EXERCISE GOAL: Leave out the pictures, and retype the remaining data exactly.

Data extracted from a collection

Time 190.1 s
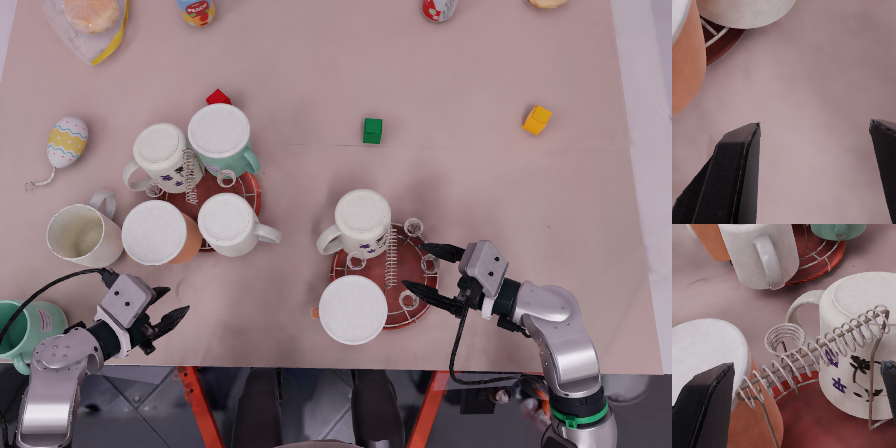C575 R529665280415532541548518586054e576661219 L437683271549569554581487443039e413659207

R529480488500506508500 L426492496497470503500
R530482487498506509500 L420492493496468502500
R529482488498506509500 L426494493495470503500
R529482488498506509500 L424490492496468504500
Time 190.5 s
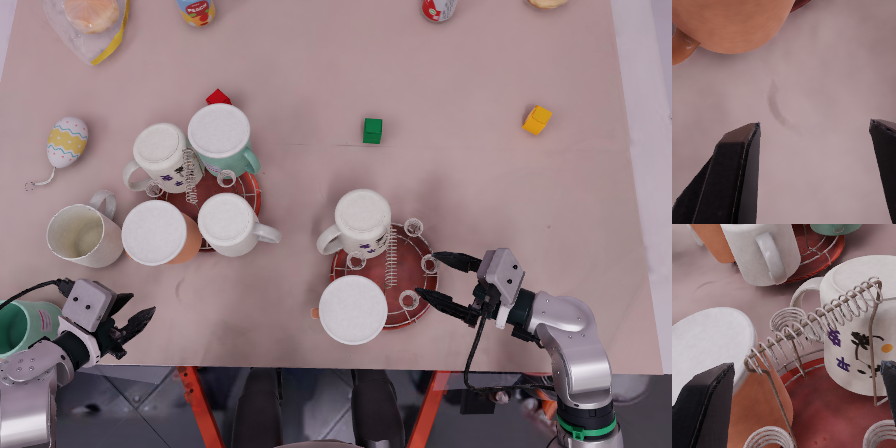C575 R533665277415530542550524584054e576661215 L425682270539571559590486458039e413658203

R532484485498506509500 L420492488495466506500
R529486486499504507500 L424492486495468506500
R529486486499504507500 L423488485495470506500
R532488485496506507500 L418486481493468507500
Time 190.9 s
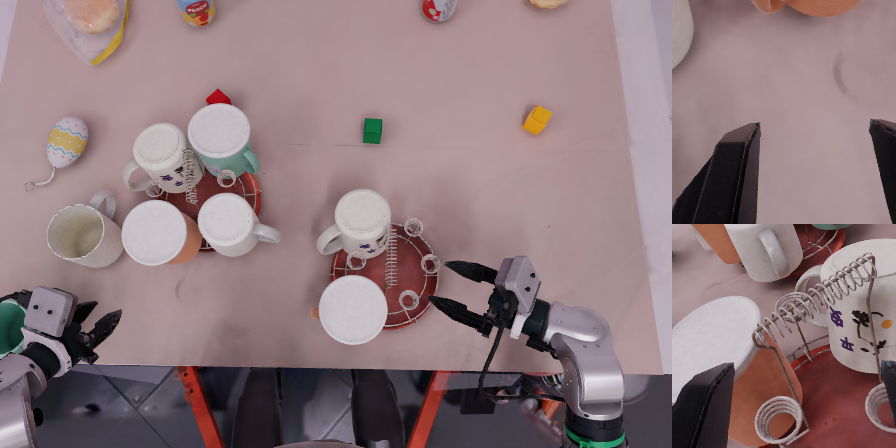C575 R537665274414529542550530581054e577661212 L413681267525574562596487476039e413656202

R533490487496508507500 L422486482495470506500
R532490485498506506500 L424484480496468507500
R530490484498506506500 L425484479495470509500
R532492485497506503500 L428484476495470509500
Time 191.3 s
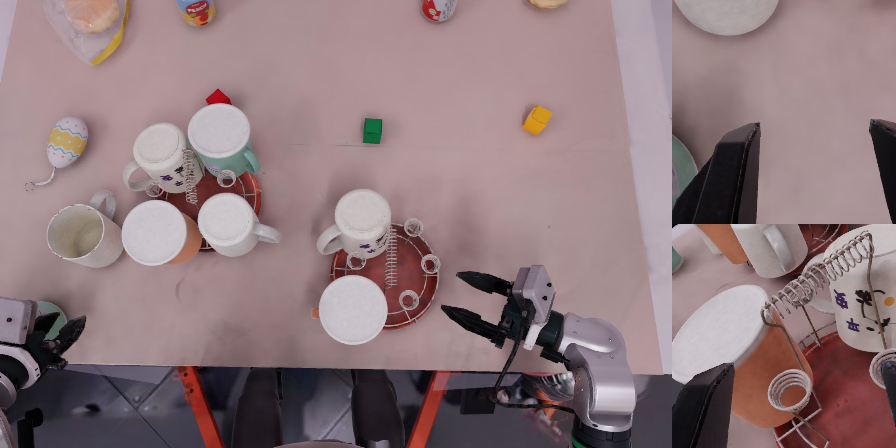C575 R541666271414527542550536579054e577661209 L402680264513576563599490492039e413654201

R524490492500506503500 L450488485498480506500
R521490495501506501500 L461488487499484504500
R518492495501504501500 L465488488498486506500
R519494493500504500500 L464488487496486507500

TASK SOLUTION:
Time 190.1 s
C575 R529665280415532541548518586054e576661219 L437683271549569554581487443039e413659207

R529480488500506508500 L426492496497470503500
R530482487498506509500 L420492493496468502500
R529482488498506509500 L426494493495470503500
R529482488498506509500 L424490492496468504500
Time 190.5 s
C575 R533665277415530542550524584054e576661215 L425682270539571559590486458039e413658203

R532484485498506509500 L420492488495466506500
R529486486499504507500 L424492486495468506500
R529486486499504507500 L423488485495470506500
R532488485496506507500 L418486481493468507500
Time 190.9 s
C575 R537665274414529542550530581054e577661212 L413681267525574562596487476039e413656202

R533490487496508507500 L422486482495470506500
R532490485498506506500 L424484480496468507500
R530490484498506506500 L425484479495470509500
R532492485497506503500 L428484476495470509500
Time 191.3 s
C575 R541666271414527542550536579054e577661209 L402680264513576563599490492039e413654201

R524490492500506503500 L450488485498480506500
R521490495501506501500 L461488487499484504500
R518492495501504501500 L465488488498486506500
R519494493500504500500 L464488487496486507500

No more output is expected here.